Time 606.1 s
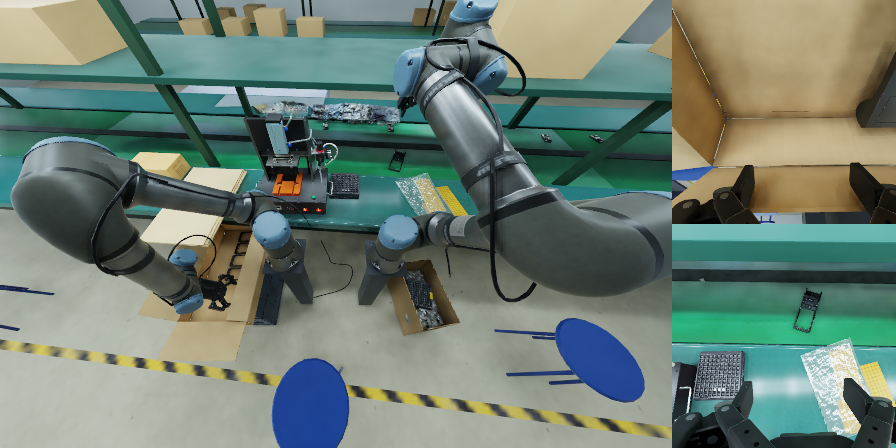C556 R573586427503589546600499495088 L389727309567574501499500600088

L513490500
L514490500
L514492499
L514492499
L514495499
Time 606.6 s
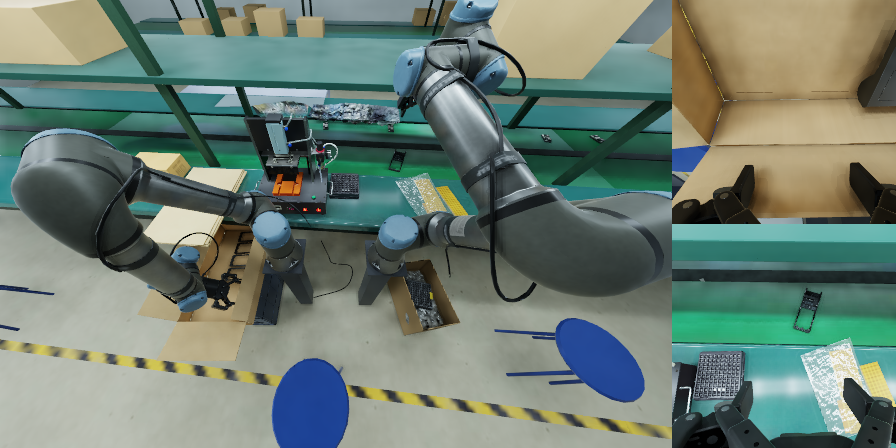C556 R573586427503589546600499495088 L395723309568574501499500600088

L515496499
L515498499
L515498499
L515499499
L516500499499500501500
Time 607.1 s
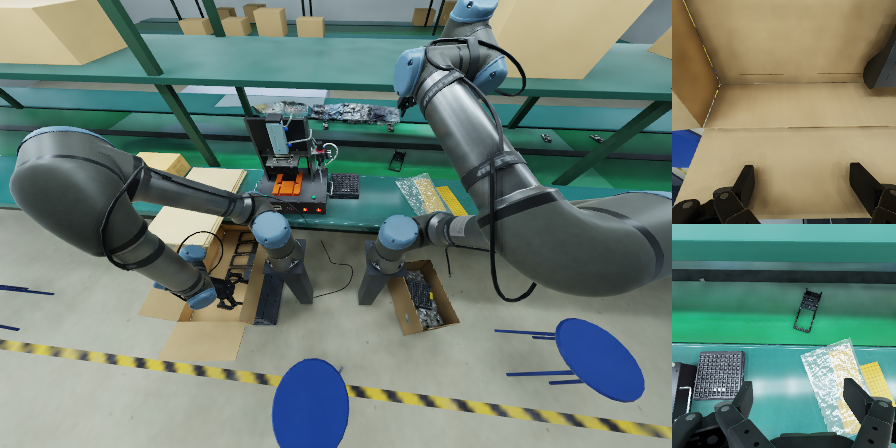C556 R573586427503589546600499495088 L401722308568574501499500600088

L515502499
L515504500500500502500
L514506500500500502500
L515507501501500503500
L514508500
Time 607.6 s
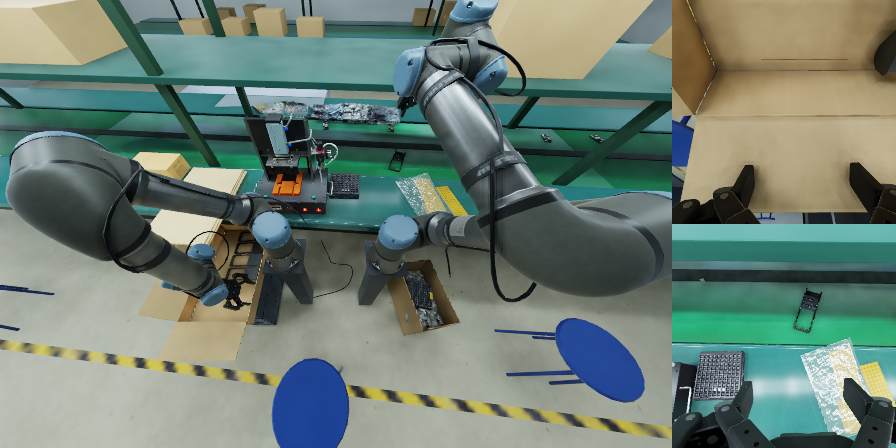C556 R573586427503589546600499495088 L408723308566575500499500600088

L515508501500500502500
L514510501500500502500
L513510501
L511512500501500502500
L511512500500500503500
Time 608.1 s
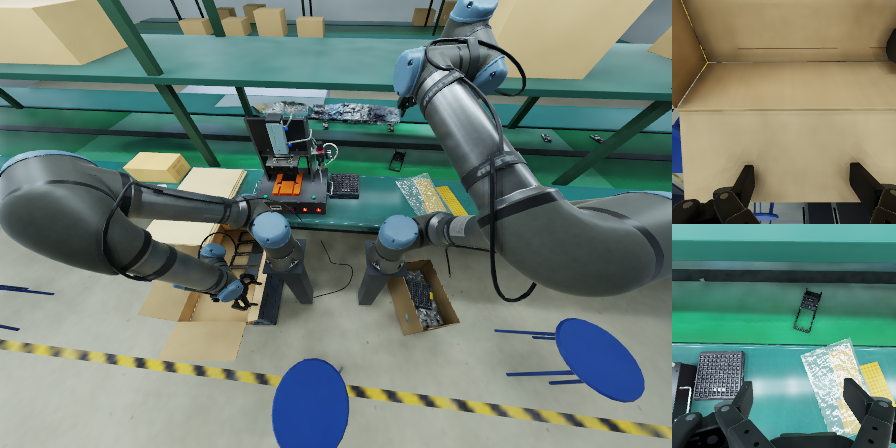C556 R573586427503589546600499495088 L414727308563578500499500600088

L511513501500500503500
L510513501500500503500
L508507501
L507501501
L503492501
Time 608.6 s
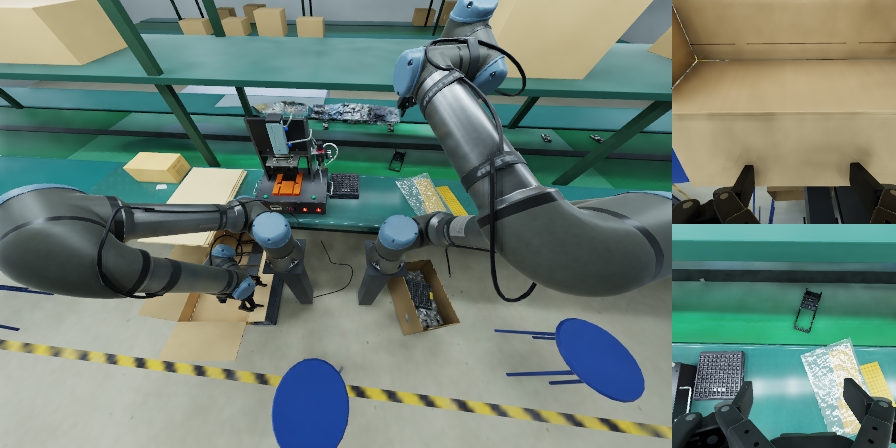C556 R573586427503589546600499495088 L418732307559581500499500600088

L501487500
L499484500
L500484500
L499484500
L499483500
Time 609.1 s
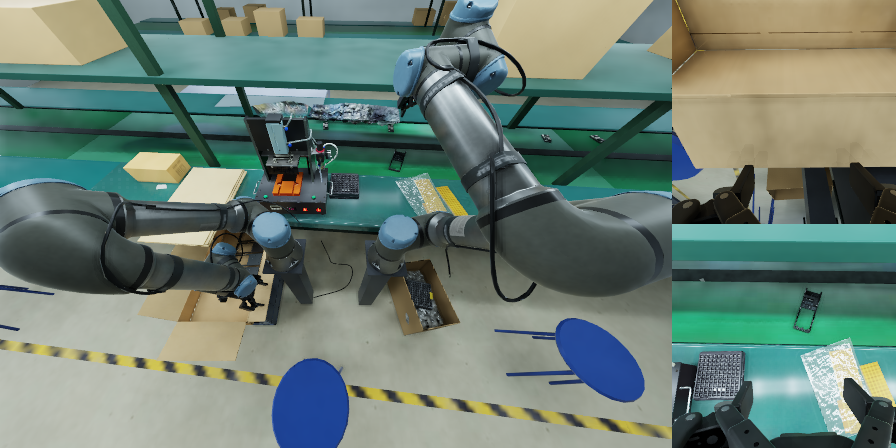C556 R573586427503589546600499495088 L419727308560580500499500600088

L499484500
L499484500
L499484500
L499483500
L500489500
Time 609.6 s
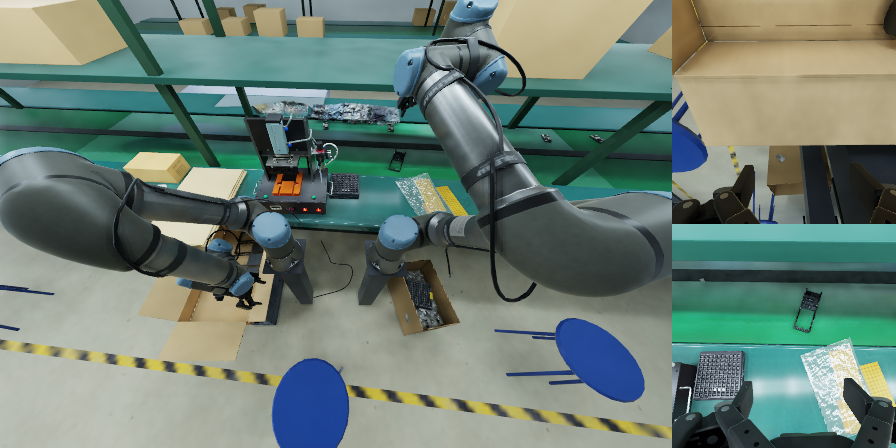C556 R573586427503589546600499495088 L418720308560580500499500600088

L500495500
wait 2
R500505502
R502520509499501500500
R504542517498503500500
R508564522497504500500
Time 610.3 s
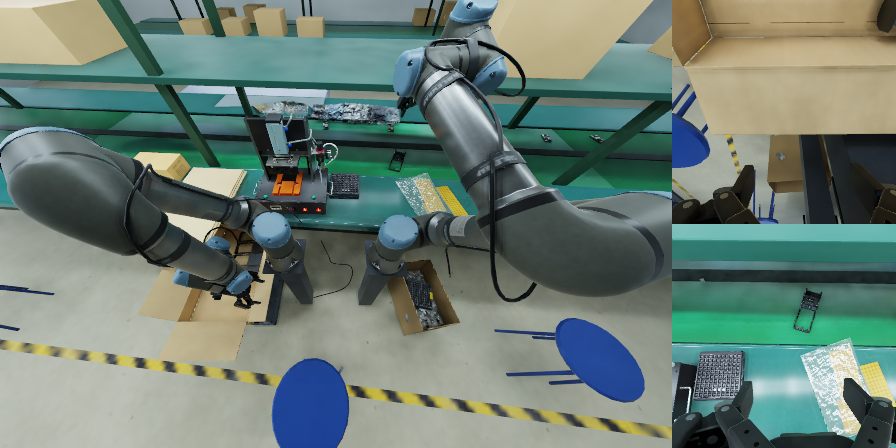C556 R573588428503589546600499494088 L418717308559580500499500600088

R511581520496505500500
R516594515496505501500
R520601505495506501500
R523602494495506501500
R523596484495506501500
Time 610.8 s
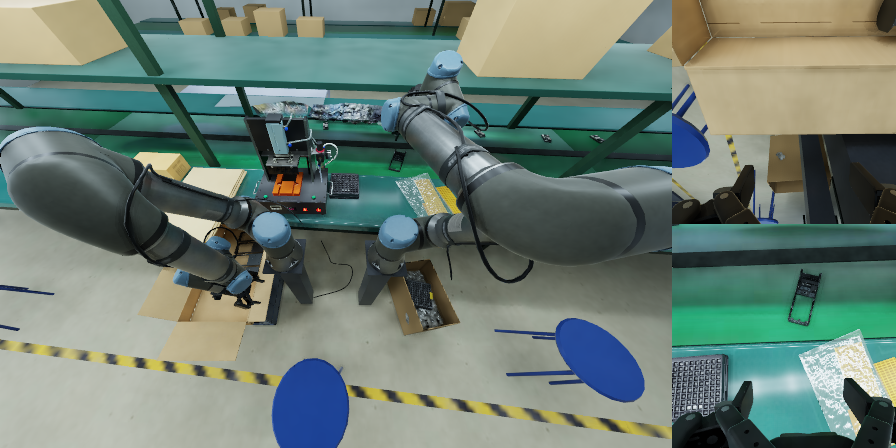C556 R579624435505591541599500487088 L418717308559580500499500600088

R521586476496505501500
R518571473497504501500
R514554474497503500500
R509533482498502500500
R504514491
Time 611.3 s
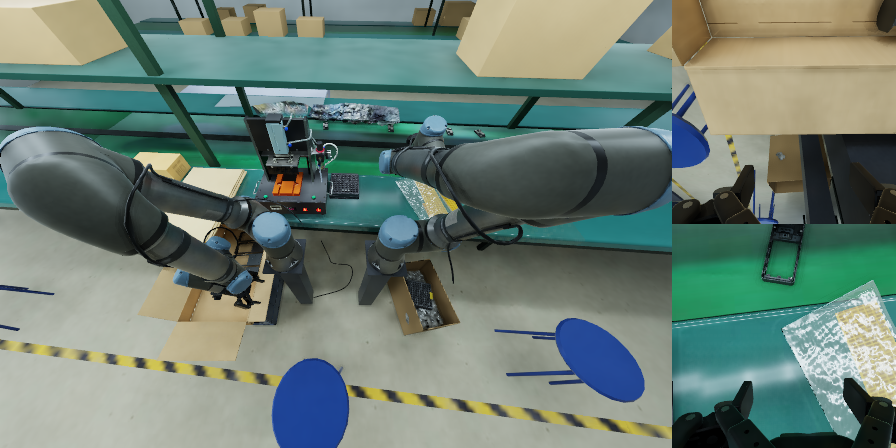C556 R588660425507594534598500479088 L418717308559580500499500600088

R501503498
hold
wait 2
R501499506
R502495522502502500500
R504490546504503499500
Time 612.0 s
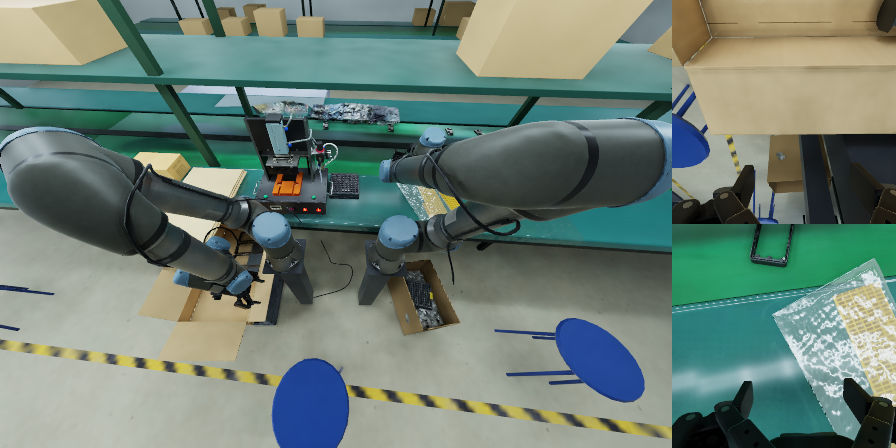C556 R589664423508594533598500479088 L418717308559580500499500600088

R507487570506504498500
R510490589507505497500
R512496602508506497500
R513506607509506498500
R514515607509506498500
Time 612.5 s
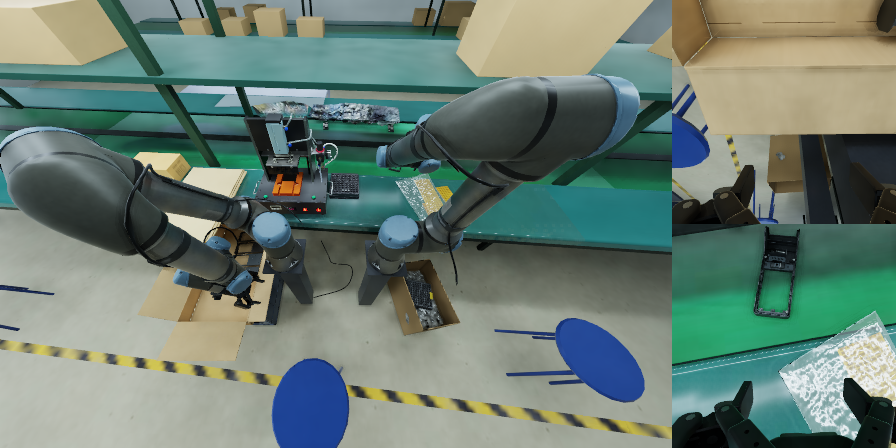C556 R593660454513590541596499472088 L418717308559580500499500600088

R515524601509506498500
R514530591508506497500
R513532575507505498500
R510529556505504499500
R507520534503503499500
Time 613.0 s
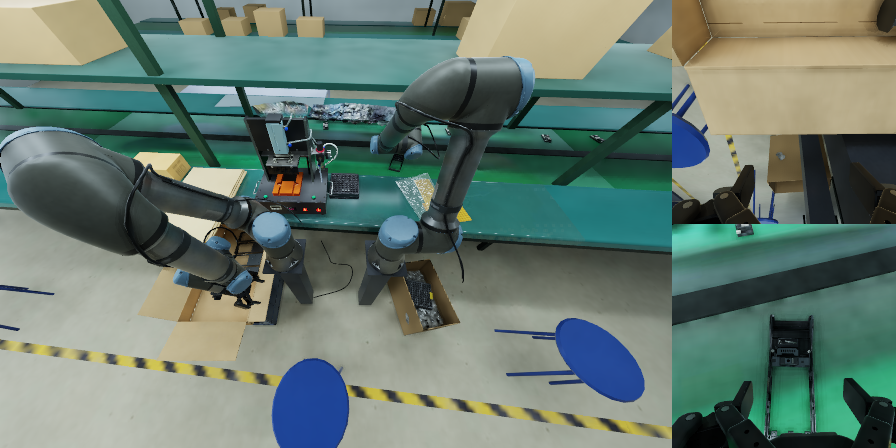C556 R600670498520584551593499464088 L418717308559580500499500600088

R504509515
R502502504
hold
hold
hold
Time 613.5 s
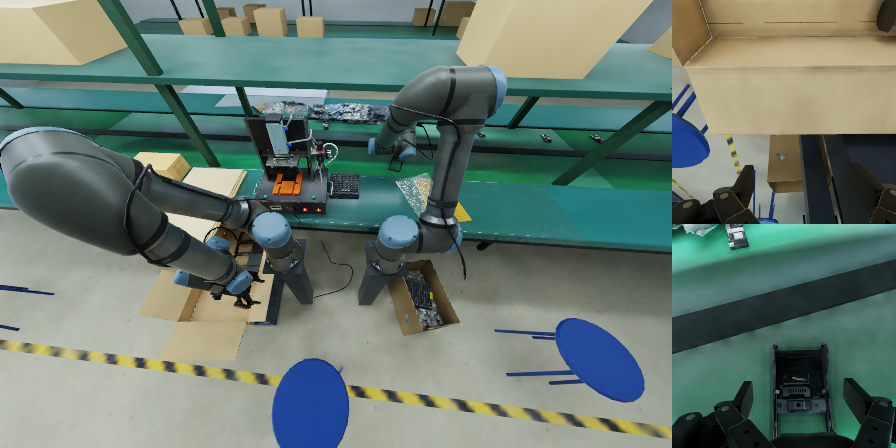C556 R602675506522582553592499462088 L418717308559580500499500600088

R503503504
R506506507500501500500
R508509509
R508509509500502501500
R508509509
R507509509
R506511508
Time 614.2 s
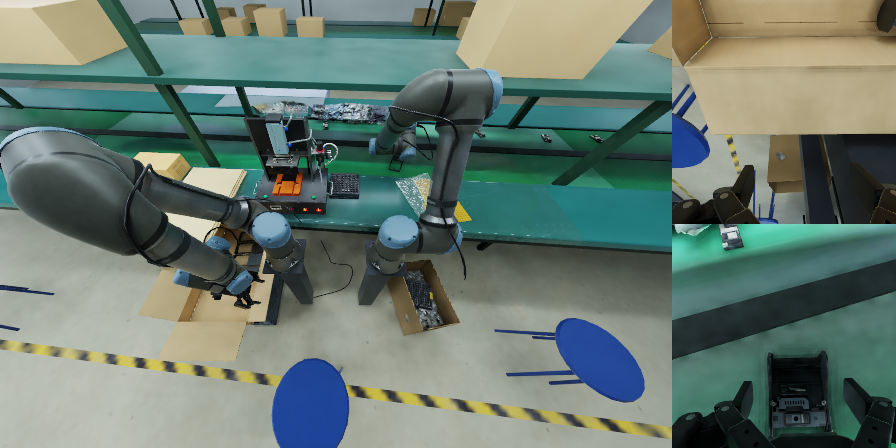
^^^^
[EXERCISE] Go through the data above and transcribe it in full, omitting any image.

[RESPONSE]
Time 606.1 s
C556 R573586427503589546600499495088 L389727309567574501499500600088

L513490500
L514490500
L514492499
L514492499
L514495499
Time 606.6 s
C556 R573586427503589546600499495088 L395723309568574501499500600088

L515496499
L515498499
L515498499
L515499499
L516500499499500501500
Time 607.1 s
C556 R573586427503589546600499495088 L401722308568574501499500600088

L515502499
L515504500500500502500
L514506500500500502500
L515507501501500503500
L514508500
Time 607.6 s
C556 R573586427503589546600499495088 L408723308566575500499500600088

L515508501500500502500
L514510501500500502500
L513510501
L511512500501500502500
L511512500500500503500
Time 608.1 s
C556 R573586427503589546600499495088 L414727308563578500499500600088

L511513501500500503500
L510513501500500503500
L508507501
L507501501
L503492501
Time 608.6 s
C556 R573586427503589546600499495088 L418732307559581500499500600088

L501487500
L499484500
L500484500
L499484500
L499483500
Time 609.1 s
C556 R573586427503589546600499495088 L419727308560580500499500600088

L499484500
L499484500
L499484500
L499483500
L500489500
Time 609.6 s
C556 R573586427503589546600499495088 L418720308560580500499500600088

L500495500
wait 2
R500505502
R502520509499501500500
R504542517498503500500
R508564522497504500500
Time 610.3 s
C556 R573588428503589546600499494088 L418717308559580500499500600088

R511581520496505500500
R516594515496505501500
R520601505495506501500
R523602494495506501500
R523596484495506501500
Time 610.8 s
C556 R579624435505591541599500487088 L418717308559580500499500600088

R521586476496505501500
R518571473497504501500
R514554474497503500500
R509533482498502500500
R504514491
Time 611.3 s
C556 R588660425507594534598500479088 L418717308559580500499500600088

R501503498
hold
wait 2
R501499506
R502495522502502500500
R504490546504503499500
Time 612.0 s
C556 R589664423508594533598500479088 L418717308559580500499500600088

R507487570506504498500
R510490589507505497500
R512496602508506497500
R513506607509506498500
R514515607509506498500
Time 612.5 s
C556 R593660454513590541596499472088 L418717308559580500499500600088

R515524601509506498500
R514530591508506497500
R513532575507505498500
R510529556505504499500
R507520534503503499500
Time 613.0 s
C556 R600670498520584551593499464088 L418717308559580500499500600088

R504509515
R502502504
hold
hold
hold
Time 613.5 s
C556 R602675506522582553592499462088 L418717308559580500499500600088

R503503504
R506506507500501500500
R508509509
R508509509500502501500
R508509509
R507509509
R506511508
Time 614.2 s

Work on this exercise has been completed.